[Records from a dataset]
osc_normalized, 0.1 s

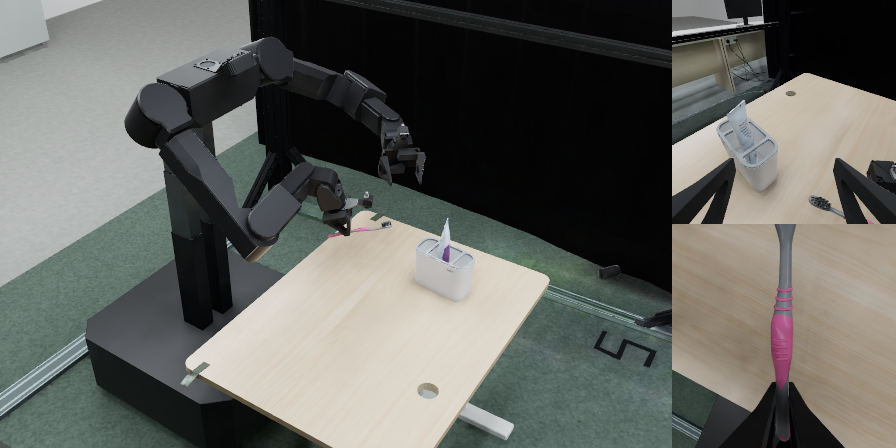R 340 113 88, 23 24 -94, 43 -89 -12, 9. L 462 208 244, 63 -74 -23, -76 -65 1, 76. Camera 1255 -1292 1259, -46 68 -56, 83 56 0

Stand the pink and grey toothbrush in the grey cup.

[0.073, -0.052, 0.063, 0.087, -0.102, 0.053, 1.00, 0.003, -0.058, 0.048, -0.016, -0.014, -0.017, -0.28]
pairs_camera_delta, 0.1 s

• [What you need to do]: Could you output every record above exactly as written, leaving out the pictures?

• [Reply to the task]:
osc_normalized, 0.1 s

R 340 113 88, 23 24 -94, 43 -89 -12, 9. L 462 208 244, 63 -74 -23, -76 -65 1, 76. Camera 1255 -1292 1259, -46 68 -56, 83 56 0

Stand the pink and grey toothbrush in the grey cup.

[0.073, -0.052, 0.063, 0.087, -0.102, 0.053, 1.00, 0.003, -0.058, 0.048, -0.016, -0.014, -0.017, -0.28]
pairs_camera_delta, 0.1 s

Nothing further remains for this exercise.